No tenía piedad. Sea quien fuese la persona que reía a sus espaldas, no tenía piedad. Mientras el gran hombre golpeaba una y otra vez el suelo de madera, amedrentando a las personas que se ocultaban con la esperanza de vivir un día más, el solo gritaba una y otra vez entre sonoras risas que helaban la sangre: − ¡Rómpelos! ¡Rómpelos con fuerza! Vamos, vamos, ¡vamos! ¡VAMOS!

Esa voz que reflejaba el éxtasis enfermizo de aquel hombre al imaginar el color de la sangre derramada, esparciéndose irremediablemente sobre el suelo, era una voz que lo atormentaría el resto de su vida. Un susurro, para nada parecido a los anteriores que intentaban consolarlo con dulzura, se anido en su oreja llenándole la mente de una idea aterradora. Entendía perfectamente que, en esos momentos, ellos eran la presa y ellos el cazador.

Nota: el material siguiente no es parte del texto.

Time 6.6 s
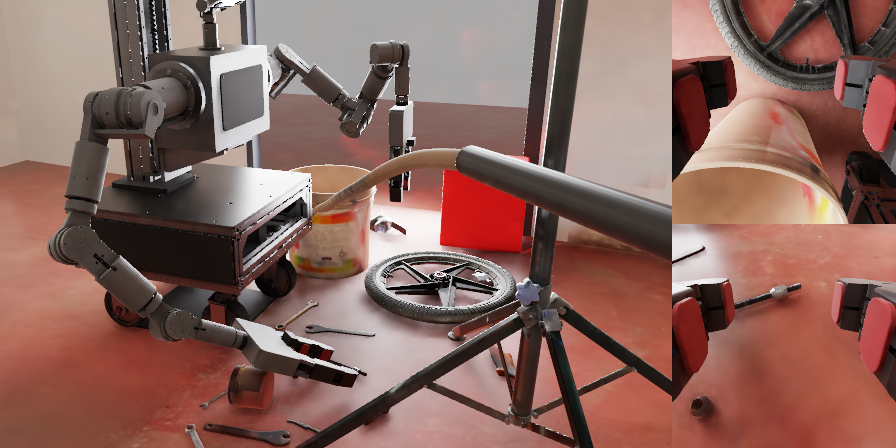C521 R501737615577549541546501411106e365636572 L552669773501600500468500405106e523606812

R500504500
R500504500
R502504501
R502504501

El agujero se hacía cada vez más grande, y el espacio para retroceder y alejarse de la enorme hacha que amenazaba con asestarles un prominente golpe, se hacía cada vez más chico, impidiéndoles retroceder más. Era cuestión de segundos. Segundos valiosos en los que sus vidas pendían peligrosamente.

Sus manos se aferraban a su pequeño cuerpo. Jamás había sido abrazado con tanta fuerza como en ese momento. En otra situación, el pequeño se habría sentido feliz, completo; se abría sentido a salvo al ser sostenido de esa manera. Pero, en vista de las circunstancias, un fuerte dolor acudió a su pecho. Un nudo se formó en su garganta haciendo de la simple tarea de respirar, la más difícil de todas. La voz no se callaba ni un instante. Al contrario, conforme el hombre del hacha asestaba un golpe más, sus gritos subían el doble.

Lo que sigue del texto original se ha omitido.